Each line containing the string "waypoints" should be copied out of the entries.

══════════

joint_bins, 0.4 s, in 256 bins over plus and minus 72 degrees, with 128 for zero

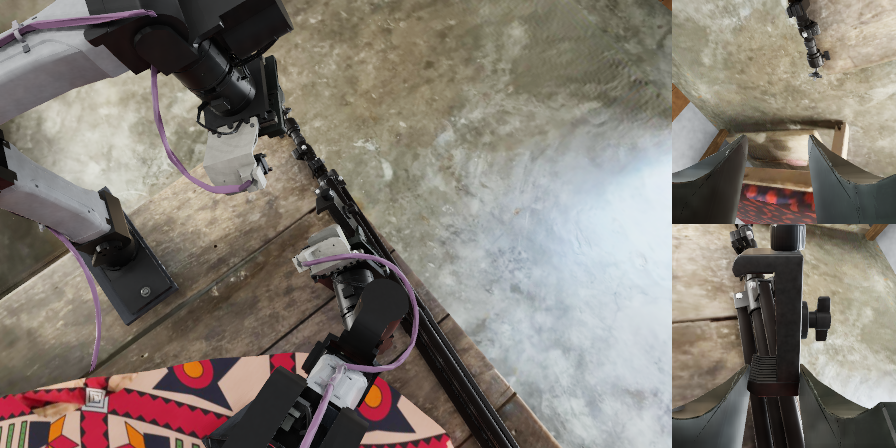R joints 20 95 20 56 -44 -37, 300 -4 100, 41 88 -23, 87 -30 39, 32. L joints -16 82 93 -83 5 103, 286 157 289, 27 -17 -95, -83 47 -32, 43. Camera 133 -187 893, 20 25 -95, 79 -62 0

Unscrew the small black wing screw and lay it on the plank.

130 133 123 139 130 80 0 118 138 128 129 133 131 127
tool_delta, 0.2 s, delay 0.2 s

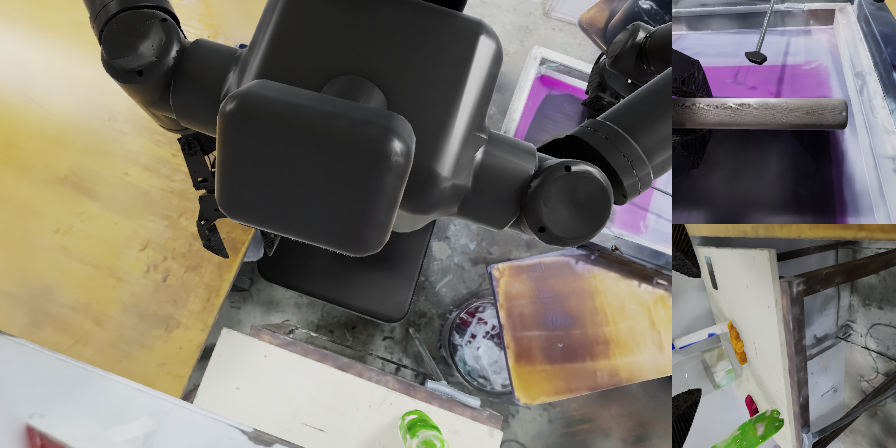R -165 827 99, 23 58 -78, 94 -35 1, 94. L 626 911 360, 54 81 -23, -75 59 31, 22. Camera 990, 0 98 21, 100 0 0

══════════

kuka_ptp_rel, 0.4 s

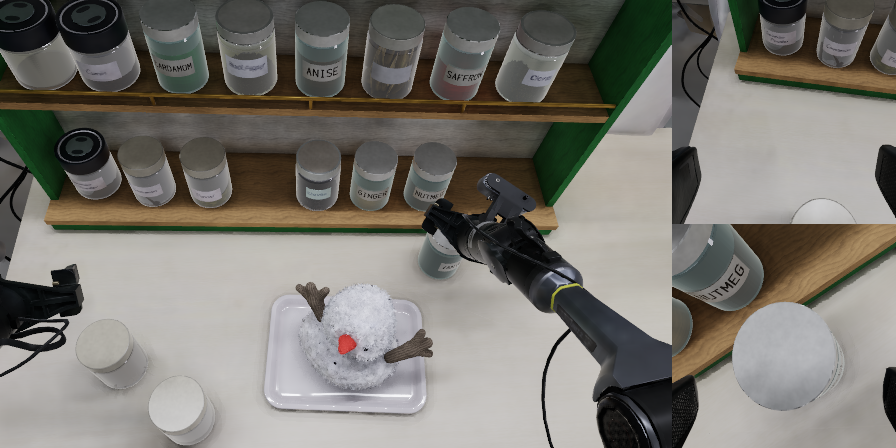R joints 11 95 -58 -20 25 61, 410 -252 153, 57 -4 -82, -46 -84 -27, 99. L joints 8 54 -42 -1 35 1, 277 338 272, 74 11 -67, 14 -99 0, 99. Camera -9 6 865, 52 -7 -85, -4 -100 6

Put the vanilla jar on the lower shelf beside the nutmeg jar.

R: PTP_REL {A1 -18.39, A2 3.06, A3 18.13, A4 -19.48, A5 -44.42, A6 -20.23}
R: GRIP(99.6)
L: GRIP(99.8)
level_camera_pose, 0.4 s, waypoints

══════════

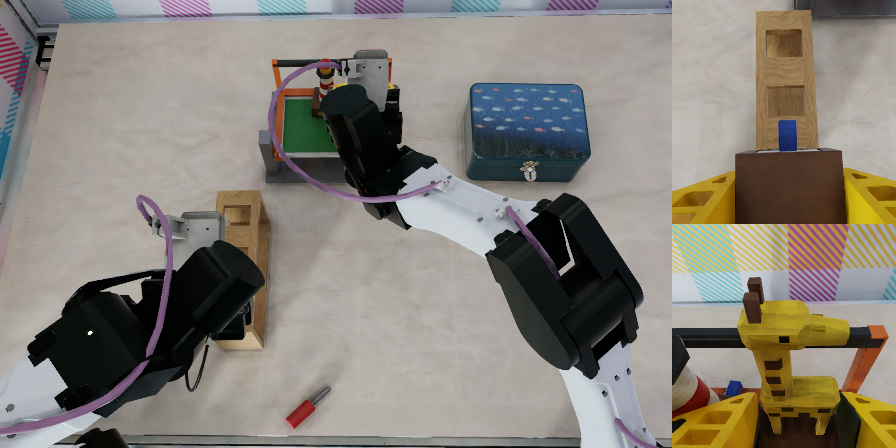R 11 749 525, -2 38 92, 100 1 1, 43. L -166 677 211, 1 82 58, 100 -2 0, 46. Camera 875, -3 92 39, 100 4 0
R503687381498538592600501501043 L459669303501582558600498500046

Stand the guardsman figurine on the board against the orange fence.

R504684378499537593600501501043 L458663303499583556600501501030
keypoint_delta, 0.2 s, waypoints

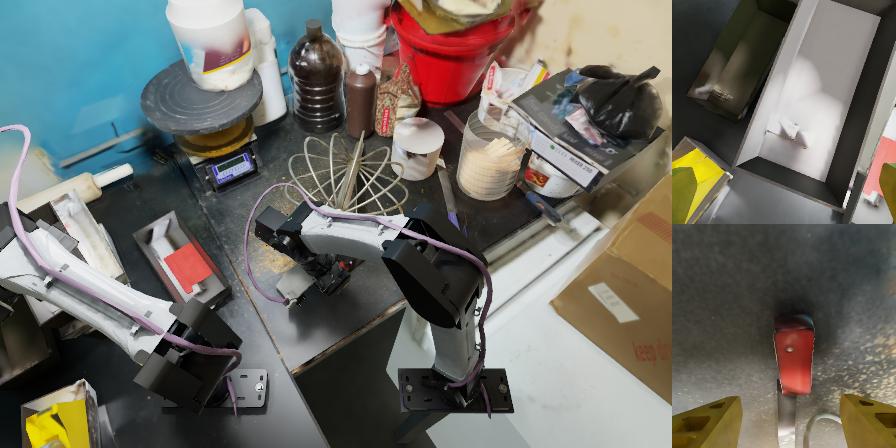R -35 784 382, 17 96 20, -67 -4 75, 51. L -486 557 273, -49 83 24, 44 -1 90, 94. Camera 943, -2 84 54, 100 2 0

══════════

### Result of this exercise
level_camera_pose, 0.4 s, waypoints
keypoint_delta, 0.2 s, waypoints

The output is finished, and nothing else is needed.